本制度は、青色申告法人が試験研究を行った場合に適用できる税額控除制度で、 総額型(恒久的措置)と増加額もしくは高水準型の2種類を併用することができます。 合計で、法人税額の最大30%まで控除することが可能となります。


(2)環境関連投資促進税制の拡充

平成23年度税制改正で創設した環境関連投資促進税制を拡充し、太陽光パネルや風力発電設備に係る即時償却制度を創設。

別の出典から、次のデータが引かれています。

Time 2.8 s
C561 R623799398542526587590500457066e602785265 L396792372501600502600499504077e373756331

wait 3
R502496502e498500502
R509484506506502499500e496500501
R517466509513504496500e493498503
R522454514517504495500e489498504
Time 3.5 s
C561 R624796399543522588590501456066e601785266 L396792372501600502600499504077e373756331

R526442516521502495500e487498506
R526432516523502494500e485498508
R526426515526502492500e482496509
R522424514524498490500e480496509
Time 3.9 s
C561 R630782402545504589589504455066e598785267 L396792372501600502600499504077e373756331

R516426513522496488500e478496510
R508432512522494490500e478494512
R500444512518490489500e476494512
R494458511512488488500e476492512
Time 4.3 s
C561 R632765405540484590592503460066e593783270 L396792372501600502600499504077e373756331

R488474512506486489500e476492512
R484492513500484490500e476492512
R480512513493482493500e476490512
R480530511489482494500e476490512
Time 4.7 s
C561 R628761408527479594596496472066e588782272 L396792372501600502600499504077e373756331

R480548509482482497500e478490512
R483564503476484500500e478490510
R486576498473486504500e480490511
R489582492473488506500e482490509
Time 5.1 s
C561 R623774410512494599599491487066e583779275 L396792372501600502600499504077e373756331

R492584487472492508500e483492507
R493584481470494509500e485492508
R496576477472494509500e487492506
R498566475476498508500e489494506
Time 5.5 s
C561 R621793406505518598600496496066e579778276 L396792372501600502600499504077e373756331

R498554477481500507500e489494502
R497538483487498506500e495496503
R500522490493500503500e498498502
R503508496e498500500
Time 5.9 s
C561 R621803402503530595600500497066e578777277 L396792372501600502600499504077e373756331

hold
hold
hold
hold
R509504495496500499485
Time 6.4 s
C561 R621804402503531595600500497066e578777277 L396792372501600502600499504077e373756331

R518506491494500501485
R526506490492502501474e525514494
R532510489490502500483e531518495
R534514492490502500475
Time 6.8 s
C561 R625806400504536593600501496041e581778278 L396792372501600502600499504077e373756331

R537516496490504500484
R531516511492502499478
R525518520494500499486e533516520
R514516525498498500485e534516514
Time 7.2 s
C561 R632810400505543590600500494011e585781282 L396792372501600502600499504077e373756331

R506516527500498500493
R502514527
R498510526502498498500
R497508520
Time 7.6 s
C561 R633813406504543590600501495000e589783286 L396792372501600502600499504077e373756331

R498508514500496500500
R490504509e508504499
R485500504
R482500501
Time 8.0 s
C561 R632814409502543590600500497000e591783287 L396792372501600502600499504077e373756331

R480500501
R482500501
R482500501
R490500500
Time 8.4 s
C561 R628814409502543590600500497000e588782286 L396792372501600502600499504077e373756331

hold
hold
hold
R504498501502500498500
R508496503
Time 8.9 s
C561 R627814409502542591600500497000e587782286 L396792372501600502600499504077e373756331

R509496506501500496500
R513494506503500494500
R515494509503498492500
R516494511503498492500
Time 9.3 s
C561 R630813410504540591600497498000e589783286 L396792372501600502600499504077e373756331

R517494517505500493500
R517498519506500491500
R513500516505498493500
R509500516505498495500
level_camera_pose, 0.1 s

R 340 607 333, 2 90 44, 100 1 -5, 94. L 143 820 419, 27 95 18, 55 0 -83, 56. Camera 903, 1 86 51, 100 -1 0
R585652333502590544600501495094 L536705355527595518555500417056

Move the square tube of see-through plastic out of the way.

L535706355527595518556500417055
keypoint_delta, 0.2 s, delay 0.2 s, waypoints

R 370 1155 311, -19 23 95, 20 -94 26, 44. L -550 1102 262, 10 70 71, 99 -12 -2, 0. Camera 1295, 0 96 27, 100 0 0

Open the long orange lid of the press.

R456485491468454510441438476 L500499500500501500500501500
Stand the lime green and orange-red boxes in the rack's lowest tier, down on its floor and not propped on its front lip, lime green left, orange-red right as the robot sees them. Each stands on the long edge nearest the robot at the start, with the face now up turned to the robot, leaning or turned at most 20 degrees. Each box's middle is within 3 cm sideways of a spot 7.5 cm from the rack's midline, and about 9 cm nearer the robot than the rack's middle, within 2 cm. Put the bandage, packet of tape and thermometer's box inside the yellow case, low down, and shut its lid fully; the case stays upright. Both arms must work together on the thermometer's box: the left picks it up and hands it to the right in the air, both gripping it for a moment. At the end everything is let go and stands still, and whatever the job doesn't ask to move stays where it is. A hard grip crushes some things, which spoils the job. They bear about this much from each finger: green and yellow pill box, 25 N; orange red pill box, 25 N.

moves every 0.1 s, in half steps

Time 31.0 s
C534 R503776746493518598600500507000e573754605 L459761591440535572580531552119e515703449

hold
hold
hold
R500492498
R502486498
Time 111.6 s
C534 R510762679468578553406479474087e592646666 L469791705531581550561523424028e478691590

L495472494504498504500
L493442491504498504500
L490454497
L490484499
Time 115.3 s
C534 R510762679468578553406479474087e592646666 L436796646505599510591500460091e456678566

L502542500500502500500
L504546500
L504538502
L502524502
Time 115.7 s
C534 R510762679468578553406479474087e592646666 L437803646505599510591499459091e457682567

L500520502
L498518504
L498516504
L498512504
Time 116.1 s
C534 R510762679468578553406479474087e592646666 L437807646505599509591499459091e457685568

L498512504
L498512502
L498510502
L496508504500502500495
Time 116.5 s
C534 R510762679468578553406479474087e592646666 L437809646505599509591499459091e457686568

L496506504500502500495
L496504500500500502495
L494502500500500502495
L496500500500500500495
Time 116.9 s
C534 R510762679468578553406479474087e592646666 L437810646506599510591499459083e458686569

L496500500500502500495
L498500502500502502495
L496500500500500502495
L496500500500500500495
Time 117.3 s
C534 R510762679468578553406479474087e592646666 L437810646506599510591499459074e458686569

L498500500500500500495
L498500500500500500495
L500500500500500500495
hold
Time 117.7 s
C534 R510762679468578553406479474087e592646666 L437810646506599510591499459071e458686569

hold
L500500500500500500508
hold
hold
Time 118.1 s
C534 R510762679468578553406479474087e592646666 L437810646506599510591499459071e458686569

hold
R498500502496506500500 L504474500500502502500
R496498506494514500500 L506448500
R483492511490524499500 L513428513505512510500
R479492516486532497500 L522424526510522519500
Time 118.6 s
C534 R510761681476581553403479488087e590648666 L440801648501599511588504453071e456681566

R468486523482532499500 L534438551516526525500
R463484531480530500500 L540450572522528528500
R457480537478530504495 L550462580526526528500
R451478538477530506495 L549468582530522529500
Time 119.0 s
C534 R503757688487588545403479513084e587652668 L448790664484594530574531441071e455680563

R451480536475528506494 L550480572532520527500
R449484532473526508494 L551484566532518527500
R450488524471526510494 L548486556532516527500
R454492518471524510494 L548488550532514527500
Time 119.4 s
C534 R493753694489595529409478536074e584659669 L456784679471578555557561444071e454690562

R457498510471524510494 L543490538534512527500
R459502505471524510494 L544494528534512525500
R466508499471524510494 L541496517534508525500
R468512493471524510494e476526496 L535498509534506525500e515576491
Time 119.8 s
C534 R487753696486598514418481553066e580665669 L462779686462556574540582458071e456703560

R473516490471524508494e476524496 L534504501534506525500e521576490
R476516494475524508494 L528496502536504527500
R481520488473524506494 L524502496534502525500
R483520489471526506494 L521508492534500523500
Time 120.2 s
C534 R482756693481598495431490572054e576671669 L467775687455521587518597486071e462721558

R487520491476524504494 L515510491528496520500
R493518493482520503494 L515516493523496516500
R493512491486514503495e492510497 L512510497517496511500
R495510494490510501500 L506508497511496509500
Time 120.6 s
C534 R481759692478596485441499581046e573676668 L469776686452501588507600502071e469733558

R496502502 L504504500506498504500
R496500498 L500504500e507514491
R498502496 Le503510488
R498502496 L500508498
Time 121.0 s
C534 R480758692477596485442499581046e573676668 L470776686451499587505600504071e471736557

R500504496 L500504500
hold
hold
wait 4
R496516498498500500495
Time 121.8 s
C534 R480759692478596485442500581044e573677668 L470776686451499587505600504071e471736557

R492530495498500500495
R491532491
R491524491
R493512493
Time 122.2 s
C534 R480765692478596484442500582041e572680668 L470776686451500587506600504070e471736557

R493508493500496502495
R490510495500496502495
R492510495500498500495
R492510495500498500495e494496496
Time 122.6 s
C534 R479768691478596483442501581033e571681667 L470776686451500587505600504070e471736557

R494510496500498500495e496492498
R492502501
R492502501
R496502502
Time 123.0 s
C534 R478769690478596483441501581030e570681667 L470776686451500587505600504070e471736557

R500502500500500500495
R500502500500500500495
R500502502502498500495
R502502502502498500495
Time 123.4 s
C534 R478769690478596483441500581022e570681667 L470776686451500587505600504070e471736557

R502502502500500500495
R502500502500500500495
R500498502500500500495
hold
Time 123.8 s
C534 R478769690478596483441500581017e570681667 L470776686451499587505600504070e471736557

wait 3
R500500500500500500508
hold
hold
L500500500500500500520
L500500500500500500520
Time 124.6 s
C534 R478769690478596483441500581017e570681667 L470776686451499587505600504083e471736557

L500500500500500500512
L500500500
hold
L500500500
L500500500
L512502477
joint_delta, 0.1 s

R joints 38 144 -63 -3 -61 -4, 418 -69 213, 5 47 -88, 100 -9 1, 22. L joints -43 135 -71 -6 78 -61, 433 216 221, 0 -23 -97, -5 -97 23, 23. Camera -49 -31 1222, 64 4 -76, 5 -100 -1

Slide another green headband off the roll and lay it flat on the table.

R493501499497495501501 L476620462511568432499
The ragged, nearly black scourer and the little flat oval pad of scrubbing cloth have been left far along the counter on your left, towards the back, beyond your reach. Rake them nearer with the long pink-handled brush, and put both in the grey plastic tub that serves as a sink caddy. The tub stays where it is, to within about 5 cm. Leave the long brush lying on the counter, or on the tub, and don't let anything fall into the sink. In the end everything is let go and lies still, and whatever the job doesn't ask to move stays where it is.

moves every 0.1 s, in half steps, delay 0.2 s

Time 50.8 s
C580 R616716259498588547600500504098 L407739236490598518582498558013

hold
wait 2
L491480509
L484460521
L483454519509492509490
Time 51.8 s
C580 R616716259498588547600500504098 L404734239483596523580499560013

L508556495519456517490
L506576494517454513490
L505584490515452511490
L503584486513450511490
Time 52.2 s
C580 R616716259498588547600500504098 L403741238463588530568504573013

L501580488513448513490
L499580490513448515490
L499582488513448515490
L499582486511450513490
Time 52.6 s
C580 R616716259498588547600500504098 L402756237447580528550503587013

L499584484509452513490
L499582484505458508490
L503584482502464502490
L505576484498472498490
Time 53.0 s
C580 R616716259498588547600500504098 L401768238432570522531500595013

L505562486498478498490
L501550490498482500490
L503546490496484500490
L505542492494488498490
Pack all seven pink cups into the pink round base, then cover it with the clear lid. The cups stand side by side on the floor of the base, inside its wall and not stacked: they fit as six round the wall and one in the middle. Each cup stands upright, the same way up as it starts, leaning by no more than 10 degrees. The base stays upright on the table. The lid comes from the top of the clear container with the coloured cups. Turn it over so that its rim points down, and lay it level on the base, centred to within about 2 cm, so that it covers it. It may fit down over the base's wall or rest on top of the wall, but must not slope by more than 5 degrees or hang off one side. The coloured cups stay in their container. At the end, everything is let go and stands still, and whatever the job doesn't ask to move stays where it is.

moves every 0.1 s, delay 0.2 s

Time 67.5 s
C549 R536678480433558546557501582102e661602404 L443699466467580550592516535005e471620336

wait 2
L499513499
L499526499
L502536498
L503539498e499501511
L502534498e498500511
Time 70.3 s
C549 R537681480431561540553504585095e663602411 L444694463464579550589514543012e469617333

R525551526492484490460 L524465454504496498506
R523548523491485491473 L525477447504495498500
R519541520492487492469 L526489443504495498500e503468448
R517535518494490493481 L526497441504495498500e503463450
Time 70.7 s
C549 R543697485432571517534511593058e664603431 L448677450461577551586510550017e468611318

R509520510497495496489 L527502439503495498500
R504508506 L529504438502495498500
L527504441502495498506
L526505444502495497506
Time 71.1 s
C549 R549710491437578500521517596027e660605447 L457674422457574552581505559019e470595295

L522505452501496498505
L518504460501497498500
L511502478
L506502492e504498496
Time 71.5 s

太陽光発電設備や風力発電設備に係るー定の設備を平成24年4月1日から平成25年3月31日までの間に取得をした場合には、 取得価額まで即時に償却することができます。


2.国際課税の改正

(1)一定額以上の国外財産を保有する個人に対する、税務署への報告の義務付け

5000万円を超える国外財産(預金・株式・不動産等)を保有する個人に対し、 その保有する国外財産に係る調書を税務署に提出することを義務付ける制度が新設。


(2)支払利子の損金算入額の制限

関連者への純支払利子等の額が所得水準の一定割合(50%)を超える部分の金額を、当期の損金の額に算入しない。


要するに・・・

平成24年の税制改正大綱のうち、法人税については今の日本が国として重要視している資源・環境・技術といった産業を優遇する という性格が色濃く出ていると思われます。一方、国際課税の分野では、相変わらず国をまたいだ租税回避行為がなくならないため、 海外資産に対する課税強化を打ち出したのが今回の税制改正の特徴でしょう。